Post-processing of scalability results.

Parameters:

study_directory (str) – The directory of the scalability study.

get_optimization_strategies(unique=False)[source]

Return the names of the optimization strategies.

Parameters:

unique (bool) –

Whether to return unique values. Otherwise, one value per scalability result.

By default it is set to False.

Returns:

The names of the optimization strategies.

Return type:

list[str]

get_replicates(unique=False)[source]

Return the replicate identifiers.

Parameters:

unique (bool) –

Whether to return unique values. Otherwise, one value per scalability result.

By default it is set to False.

Returns:

The names of the replicate identifiers.

Return type:

list[int]

get_scaling_strategies(unique=False)[source]

Return the identifiers of the scaling strategies.

Parameters:

unique (bool) –

Whether to return unique values. Otherwise, one value per scalability result.

By default it is set to False.

Returns:

The names of the scaling strategies.

Return type:

list[int]

labelize_exec_time(description)[source]

Change the description of execution time.

Parameters:

description (str) – The description.

Return type:

None

labelize_is_feasible(description)[source]

Change the description of feasibility.

Parameters:

description (str) – The description.

Return type:

None

labelize_n_calls(description)[source]

Change the description of number of calls.

Parameters:

description (str) – The description.

Return type:

None

labelize_n_calls_linearize(description)[source]

Change the description of number of calls for linearization.

Parameters:

description (str) – The description.

Return type:

None

labelize_original_exec_time(description)[source]

Change the description of original execution time.

Parameters:

description (str) – The description.

Return type:

None

labelize_scaling_strategy(description)[source]

Change the description of scaling strategy.

Parameters:

description (str) – The description.

Return type:

None

labelize_status(description)[source]

Change the description of status.

Parameters:

description (str) – The description.

Return type:

None

plot(legend_loc='upper left', xticks=None, xticks_labels=None, xmargin=0.0, **options)[source]

Plot the results using different methods according to the presence or absence of replicate values.

Parameters:
  • legend_loc (str) –

    The location of the legend.

    By default it is set to “upper left”.

  • xticks (Sequence[float] | None) – The x-ticks.

  • xticks_labels (Sequence[str] | None) – The labels for the x-ticks.

  • xmargin (float) –

    The margin on the left and right sides of the x-axis.

    By default it is set to 0.0.

  • **options (Any) – The options for the specialized plot methods

Return type:

None

set_cost_function(formulation, cost)[source]

Set cost function for each formulation.

Parameters:
  • formulation (str) – The name of the formulation.
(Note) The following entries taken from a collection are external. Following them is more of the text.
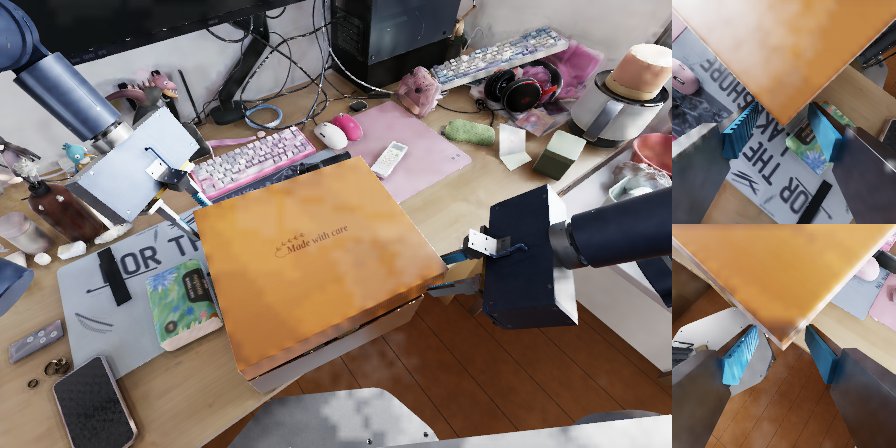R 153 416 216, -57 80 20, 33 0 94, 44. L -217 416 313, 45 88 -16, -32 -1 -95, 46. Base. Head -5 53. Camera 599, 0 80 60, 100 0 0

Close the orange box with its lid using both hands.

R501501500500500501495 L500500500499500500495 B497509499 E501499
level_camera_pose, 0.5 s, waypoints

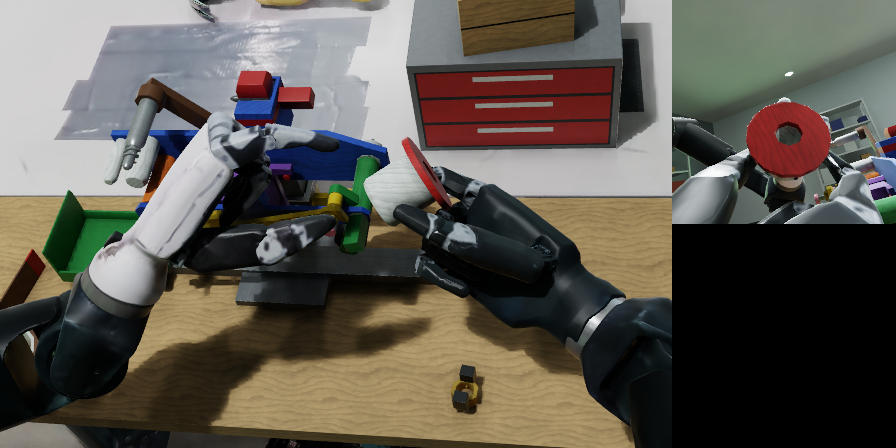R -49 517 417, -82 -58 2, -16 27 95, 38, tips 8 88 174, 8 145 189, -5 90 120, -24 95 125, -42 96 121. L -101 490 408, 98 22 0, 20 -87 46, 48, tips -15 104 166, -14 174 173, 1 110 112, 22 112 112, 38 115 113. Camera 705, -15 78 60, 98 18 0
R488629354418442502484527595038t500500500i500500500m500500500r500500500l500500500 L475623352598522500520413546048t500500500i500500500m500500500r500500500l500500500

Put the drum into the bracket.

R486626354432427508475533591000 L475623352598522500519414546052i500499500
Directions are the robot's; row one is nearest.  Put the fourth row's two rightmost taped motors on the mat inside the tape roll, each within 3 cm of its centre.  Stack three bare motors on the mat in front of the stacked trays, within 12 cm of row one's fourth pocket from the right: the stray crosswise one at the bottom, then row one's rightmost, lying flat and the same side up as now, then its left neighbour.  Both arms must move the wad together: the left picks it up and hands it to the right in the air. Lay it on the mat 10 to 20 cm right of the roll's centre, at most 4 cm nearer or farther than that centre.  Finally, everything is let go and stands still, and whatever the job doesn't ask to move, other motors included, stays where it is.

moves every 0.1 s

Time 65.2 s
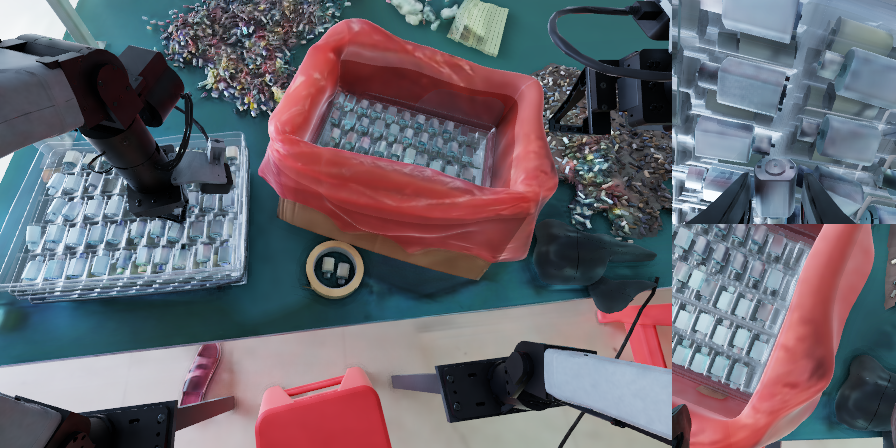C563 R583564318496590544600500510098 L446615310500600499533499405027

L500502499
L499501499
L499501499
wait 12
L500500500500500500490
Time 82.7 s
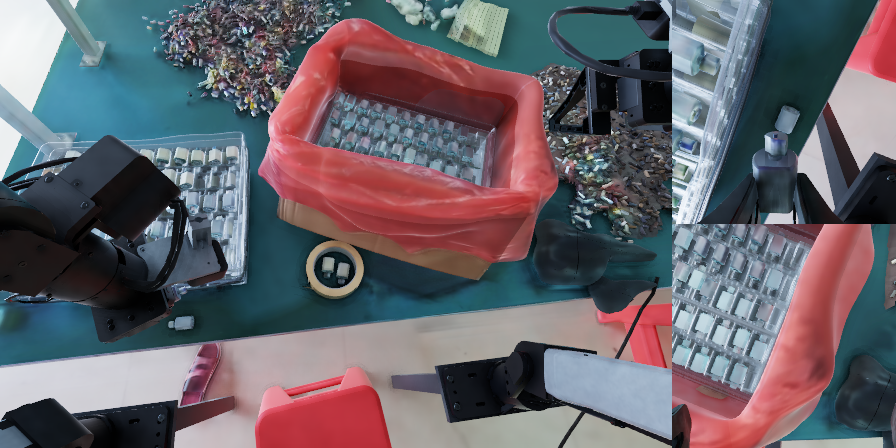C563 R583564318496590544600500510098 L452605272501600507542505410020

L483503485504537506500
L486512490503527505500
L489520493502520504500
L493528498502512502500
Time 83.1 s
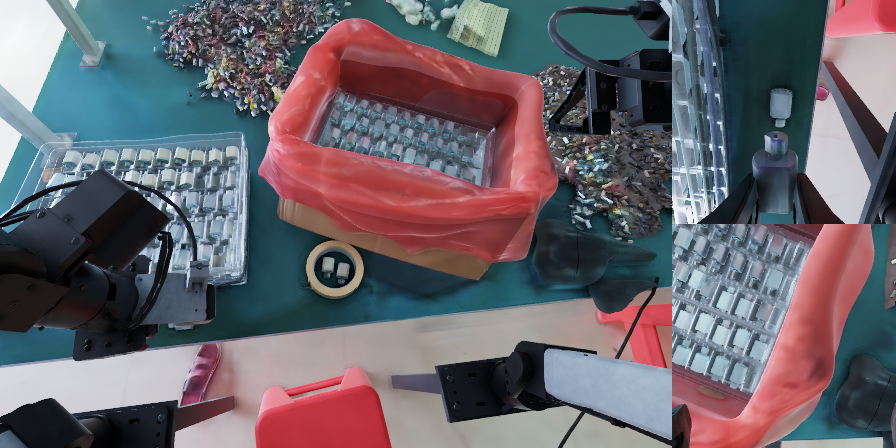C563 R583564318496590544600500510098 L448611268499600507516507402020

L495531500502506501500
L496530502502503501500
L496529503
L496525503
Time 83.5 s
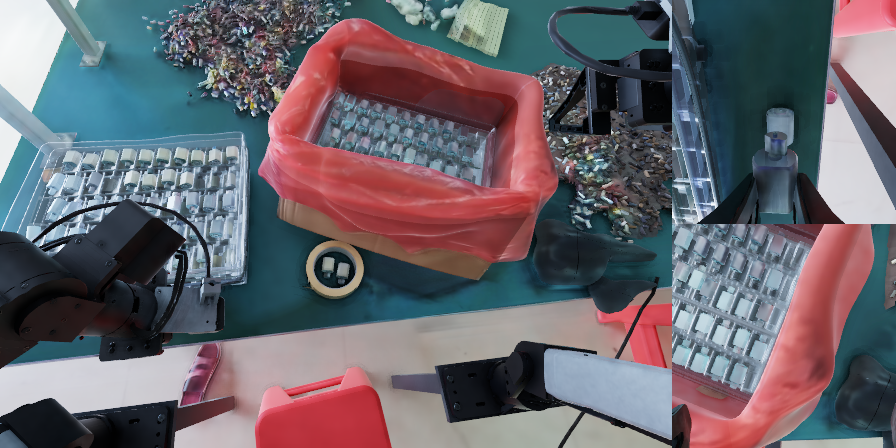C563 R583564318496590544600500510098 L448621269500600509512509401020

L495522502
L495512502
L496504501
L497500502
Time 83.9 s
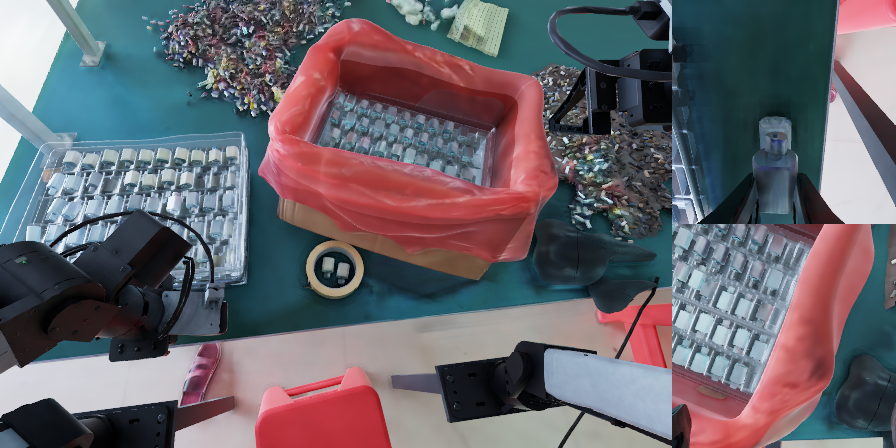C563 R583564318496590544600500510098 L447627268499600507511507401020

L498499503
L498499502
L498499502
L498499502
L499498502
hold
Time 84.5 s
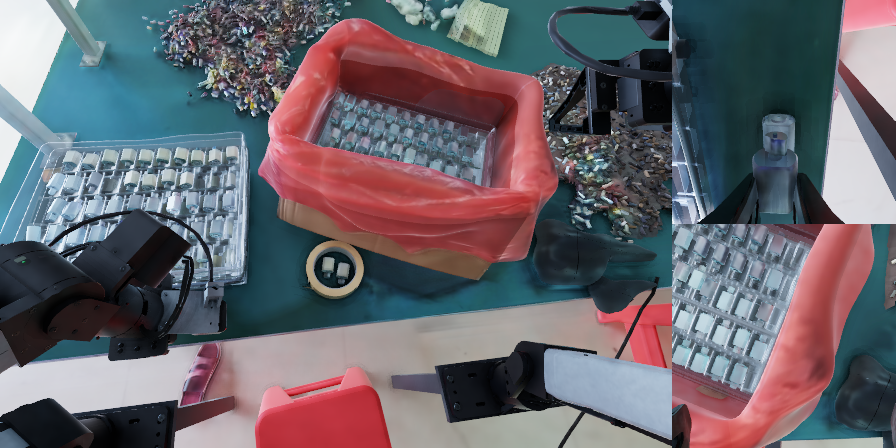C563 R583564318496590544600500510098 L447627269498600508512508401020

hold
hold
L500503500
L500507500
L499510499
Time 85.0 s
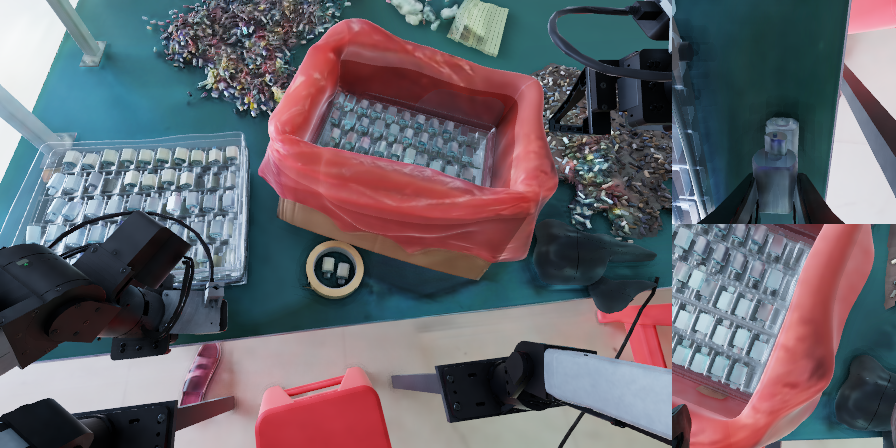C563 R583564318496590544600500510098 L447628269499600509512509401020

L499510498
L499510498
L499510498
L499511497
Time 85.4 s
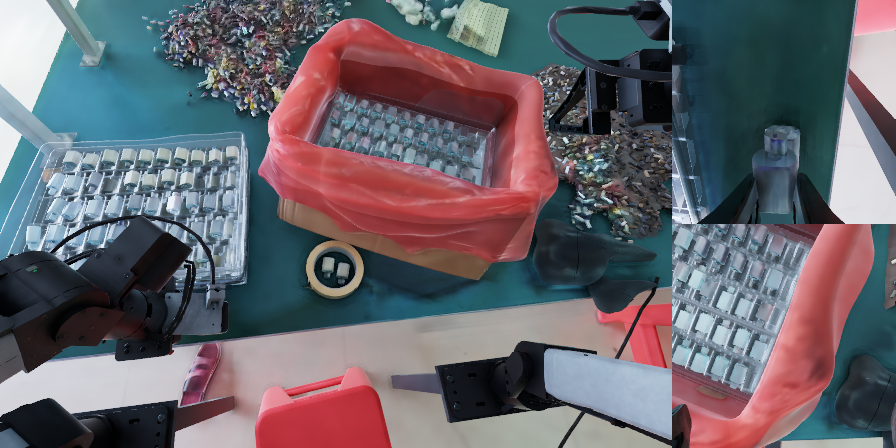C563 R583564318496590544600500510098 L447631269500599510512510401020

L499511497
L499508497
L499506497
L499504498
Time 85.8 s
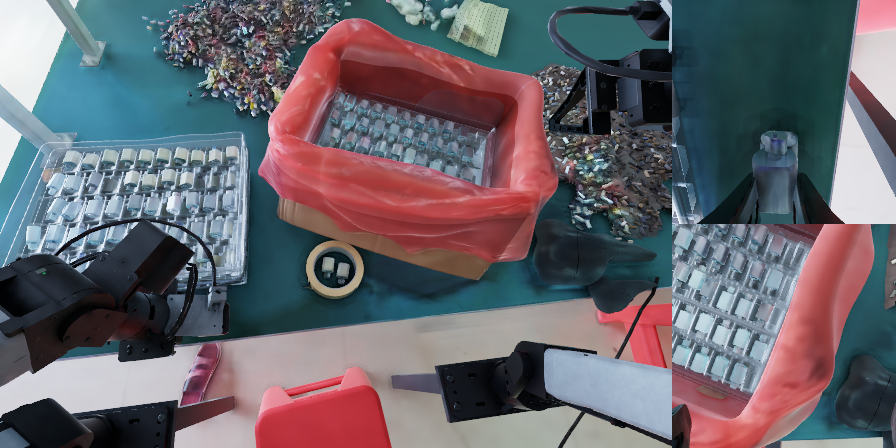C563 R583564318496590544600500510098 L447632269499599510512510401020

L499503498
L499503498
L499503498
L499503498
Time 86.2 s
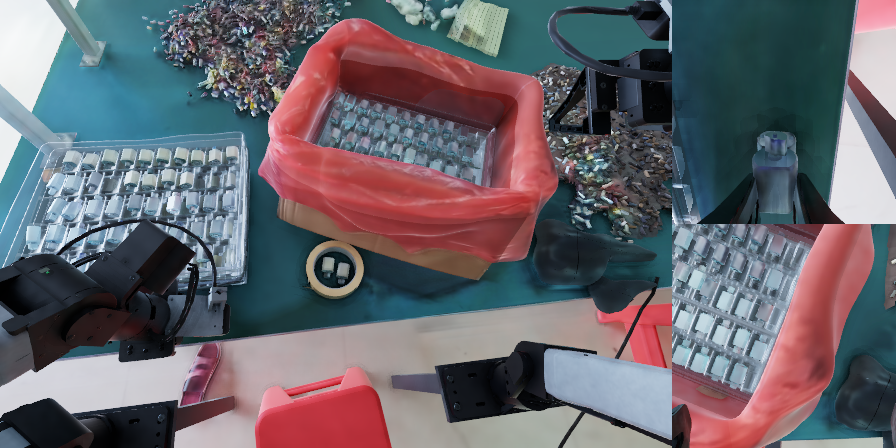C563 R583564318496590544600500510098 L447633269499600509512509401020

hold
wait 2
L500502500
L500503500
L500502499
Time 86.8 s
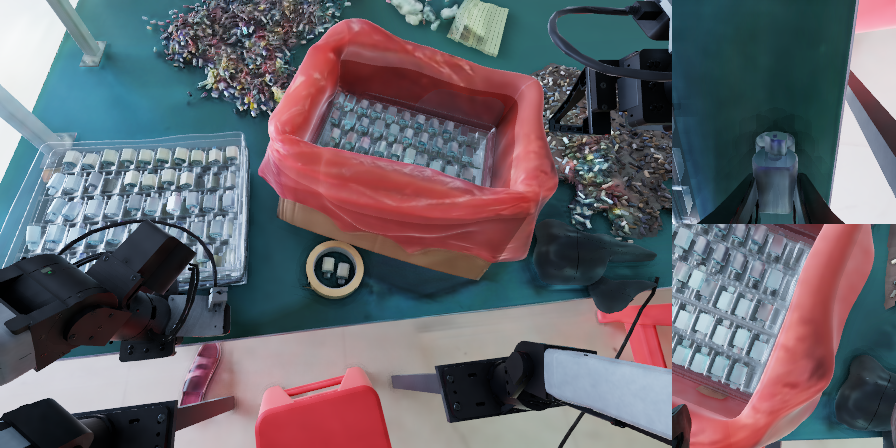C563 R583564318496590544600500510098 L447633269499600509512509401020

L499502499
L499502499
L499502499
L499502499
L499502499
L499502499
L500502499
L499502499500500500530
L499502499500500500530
  • cost (Callable[[Mapping[str, int], int, int, int, int], float]) – The cost function.

Return type:

None

set_cost_unit(cost_unit)[source]

Set the measurement unit for cost evaluation.

Parameters:

cost_unit (str) – The cost unit, e.g. ‘h’ or ‘min’.

Return type:

None

NOMENCLATURE: ClassVar[dict[str, str]] = {'exec_time': 'Execution time (s)', 'is_feasible': 'Feasibility of the solution (0 or 1)', 'n_calls': 'Number of discipline evaluations', 'n_calls_linearize': 'Number of gradient evaluations', 'original_exec_time': 'Pseudo-original execution time', 'scaling_strategy': 'Scaling strategy index', 'status': 'Optimizatin status', 'total_calls': 'Total number of evaluations'}
property n_samples: int

The number of samples.

property names: list[str]

The names of the scalability results.

property optimization_strategies: list[str]

The names of the optimization strategies.